Why Lean?
Markus de Medeiros wanted to understand garbled circuits. He had no formal training in cryptography. He spent an afternoon in Lean: a circuit evaluator in functional style, a custom DSL via metaprogramming, OpenSSL bindings via FFI, a correctness proof for his serializer, and a mutable garbling algorithm in imperative style. All in one tool.
His conclusion: "I genuinely do not know of another tool that can do all of the following." And then: "I fucking love this shit."
That reaction keeps happening. This post is about why.

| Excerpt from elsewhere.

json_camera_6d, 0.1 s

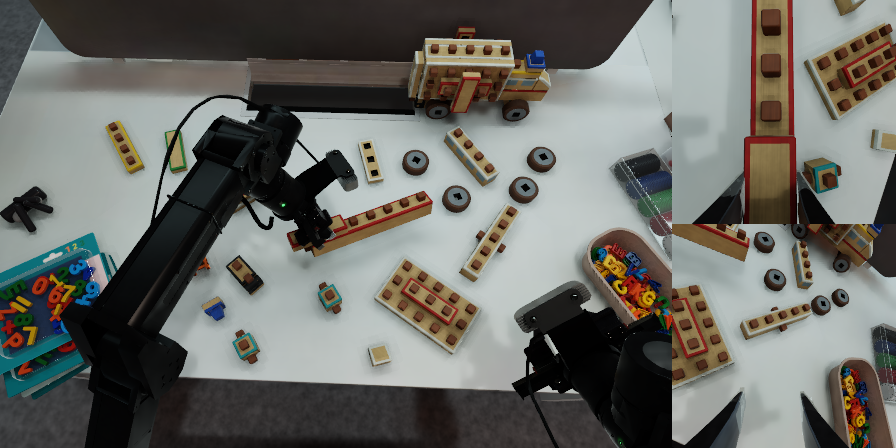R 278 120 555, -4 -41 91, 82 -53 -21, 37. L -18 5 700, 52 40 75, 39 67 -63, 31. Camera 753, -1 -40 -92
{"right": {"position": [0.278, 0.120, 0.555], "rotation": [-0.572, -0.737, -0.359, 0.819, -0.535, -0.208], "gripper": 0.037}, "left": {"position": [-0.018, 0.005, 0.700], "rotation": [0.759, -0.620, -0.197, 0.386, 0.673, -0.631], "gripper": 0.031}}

Lean is implemented in Lean
One decision. Everything else follows from it. The compiler, elaborator, proof automation, parser, pretty printer, build system, and documentation system are all Lean. There are no band-aids. No glue between OCaml and Ltac. No obscure compiler for a dead language.
Because smart people can reach into Lean's internals using Lean itself, they build things we never planned. The Mathlib community wrote over 50,000 lines of extensions (custom tactics, linters, automation) with no coordination from us. Verso, our documentation system, is built on Lean. Ilya Sergey's students at NUS built Veil and Velvet on top of Lean's metaprogramming layer.
None of this was planned. We just made it possible.
Scalability
Mathlib has over 200,000 theorems and 2.2 million lines of code. It keeps growing. Build times keep decreasing.
We are willing to throw away designs that don't work. We have replaced the type class resolution system, the simplifier infrastructure, the old compiler, the canonicalizer in our new proof automation. Not because they were broken, but because they didn't scale.
Since the Lean FRO launched in August 2023, scalability has been an integral part of our mission.
Soundness without compromise
Lean has a small trusted kernel. Multiple independent implementations exist. Proofs can be exported and checked by any of them. We built Comparator, a tool that cross-checks proofs across kernel implementations. Anyone can build their own kernel and submit it to arena.lean-lang.org.
What this gives you is the freedom to hack without fear. Build wild metaprograms. Write custom tactics that rewrite your goal in ways you barely understand. The kernel still checks everything at the end. If your proof type-checks, it's correct. If it doesn't, you get an error immediately. Users who've been burned by unsoundness in other tools come to Lean because the kernel catches mistakes. Always.
Terence Tao's point is that RL will find every backdoor in your verification pipeline, so there can't be any: "reinforcement learning is just so good at finding these backdoors." The kernel's soundness isn't just a theoretical property. It's AI safety infrastructure.
What Lean is bad at
Backward compatibility. We break things. We break them deliberately, because scaling matters more than stability of interfaces that weren't right. If you wrote Lean code two years ago, it probably doesn't compile today without changes. This is a real cost, and we don't pretend otherwise.
If you need a system where code written in 2020 still compiles unchanged in 2026, Lean is not that system.
Listening to users
When I started Lean, I wanted to use HOL (higher-order logic). Jeremy Avigad and I went back and forth on this (he still has the messages, and they show me pushing hard against dependent type theory). Higher-order logic is simpler to automate, and the kernel could be even smaller. I hate complexity.
But dependent type theory was what users needed. I found constructivism beautiful, and had fun learning about it at the beginning of the project, but it is not practical. When the Aeneas team tells you what's slow, you fix it. When a software verification team explains how your tactics need to scale, you redesign.
I could have built a purer system. I built a useful one.